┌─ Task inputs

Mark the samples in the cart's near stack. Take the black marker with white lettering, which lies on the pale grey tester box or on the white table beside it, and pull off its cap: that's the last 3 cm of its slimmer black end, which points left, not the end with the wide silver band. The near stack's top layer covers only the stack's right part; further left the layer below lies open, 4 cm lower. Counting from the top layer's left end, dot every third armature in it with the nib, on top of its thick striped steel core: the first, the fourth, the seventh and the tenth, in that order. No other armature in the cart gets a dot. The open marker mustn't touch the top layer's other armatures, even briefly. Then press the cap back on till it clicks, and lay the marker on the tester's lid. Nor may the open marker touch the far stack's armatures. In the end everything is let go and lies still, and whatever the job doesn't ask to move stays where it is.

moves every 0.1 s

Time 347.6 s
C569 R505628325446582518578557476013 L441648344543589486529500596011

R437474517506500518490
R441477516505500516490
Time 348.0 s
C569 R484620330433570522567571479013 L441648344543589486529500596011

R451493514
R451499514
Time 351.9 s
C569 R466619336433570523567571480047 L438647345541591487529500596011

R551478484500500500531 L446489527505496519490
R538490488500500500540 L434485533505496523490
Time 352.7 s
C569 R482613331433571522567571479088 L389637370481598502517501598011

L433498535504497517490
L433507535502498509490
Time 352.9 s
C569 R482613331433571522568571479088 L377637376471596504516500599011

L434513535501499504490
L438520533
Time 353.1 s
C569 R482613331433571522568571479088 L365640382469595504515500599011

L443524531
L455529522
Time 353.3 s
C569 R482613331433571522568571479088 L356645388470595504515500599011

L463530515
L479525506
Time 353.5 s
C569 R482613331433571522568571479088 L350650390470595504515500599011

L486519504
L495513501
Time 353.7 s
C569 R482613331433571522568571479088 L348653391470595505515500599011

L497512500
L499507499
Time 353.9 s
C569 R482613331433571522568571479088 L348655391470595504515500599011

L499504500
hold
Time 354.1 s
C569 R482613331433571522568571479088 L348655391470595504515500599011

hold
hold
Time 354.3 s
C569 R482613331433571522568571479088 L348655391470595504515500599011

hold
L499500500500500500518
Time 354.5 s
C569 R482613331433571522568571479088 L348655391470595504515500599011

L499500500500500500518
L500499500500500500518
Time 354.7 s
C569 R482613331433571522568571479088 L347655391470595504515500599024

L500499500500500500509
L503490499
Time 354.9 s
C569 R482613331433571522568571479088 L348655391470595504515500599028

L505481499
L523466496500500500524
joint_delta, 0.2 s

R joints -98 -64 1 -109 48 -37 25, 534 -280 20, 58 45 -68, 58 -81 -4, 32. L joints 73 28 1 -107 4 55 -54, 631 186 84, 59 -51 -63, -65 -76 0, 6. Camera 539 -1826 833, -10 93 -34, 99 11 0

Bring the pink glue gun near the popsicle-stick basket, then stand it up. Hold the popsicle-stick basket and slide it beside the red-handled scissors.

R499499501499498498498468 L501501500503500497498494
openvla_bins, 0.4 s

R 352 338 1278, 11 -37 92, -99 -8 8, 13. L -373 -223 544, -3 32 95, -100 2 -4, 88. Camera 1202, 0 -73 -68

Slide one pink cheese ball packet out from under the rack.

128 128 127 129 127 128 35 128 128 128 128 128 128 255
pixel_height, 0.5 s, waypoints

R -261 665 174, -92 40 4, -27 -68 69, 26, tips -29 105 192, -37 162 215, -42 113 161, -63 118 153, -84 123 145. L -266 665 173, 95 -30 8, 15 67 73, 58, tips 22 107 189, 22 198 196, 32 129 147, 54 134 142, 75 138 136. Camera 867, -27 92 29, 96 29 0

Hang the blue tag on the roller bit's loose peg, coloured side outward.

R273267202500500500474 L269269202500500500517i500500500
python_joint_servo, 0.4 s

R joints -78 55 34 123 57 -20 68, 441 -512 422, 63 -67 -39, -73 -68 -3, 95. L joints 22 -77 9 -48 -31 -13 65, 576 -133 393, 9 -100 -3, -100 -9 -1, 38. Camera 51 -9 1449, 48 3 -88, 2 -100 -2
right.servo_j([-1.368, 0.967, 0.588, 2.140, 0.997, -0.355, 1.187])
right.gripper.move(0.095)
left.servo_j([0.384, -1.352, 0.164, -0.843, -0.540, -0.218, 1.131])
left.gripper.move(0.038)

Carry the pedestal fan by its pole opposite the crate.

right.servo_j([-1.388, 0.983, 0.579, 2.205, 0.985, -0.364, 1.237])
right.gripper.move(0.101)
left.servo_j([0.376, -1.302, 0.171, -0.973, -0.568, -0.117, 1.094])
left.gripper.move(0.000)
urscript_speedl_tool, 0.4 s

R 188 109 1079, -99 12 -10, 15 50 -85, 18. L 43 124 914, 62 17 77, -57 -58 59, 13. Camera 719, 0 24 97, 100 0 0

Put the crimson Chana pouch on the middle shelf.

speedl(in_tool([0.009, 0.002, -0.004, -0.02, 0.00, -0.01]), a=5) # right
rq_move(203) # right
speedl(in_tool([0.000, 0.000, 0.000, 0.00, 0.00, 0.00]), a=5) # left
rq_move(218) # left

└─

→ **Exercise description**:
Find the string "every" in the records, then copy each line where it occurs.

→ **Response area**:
Mark the samples in the cart's near stack. Take the black marker with white lettering, which lies on the pale grey tester box or on the white table beside it, and pull off its cap: that's the last 3 cm of its slimmer black end, which points left, not the end with the wide silver band. The near stack's top layer covers only the stack's right part; further left the layer below lies open, 4 cm lower. Counting from the top layer's left end, dot every third armature in it with the nib, on top of its thick striped steel core: the first, the fourth, the seventh and the tenth, in that order. No other armature in the cart gets a dot. The open marker mustn't touch the top layer's other armatures, even briefly. Then press the cap back on till it clicks, and lay the marker on the tester's lid. Nor may the open marker touch the far stack's armatures. In the end everything is let go and lies still, and whatever the job doesn't ask to move stays where it is.
moves every 0.1 s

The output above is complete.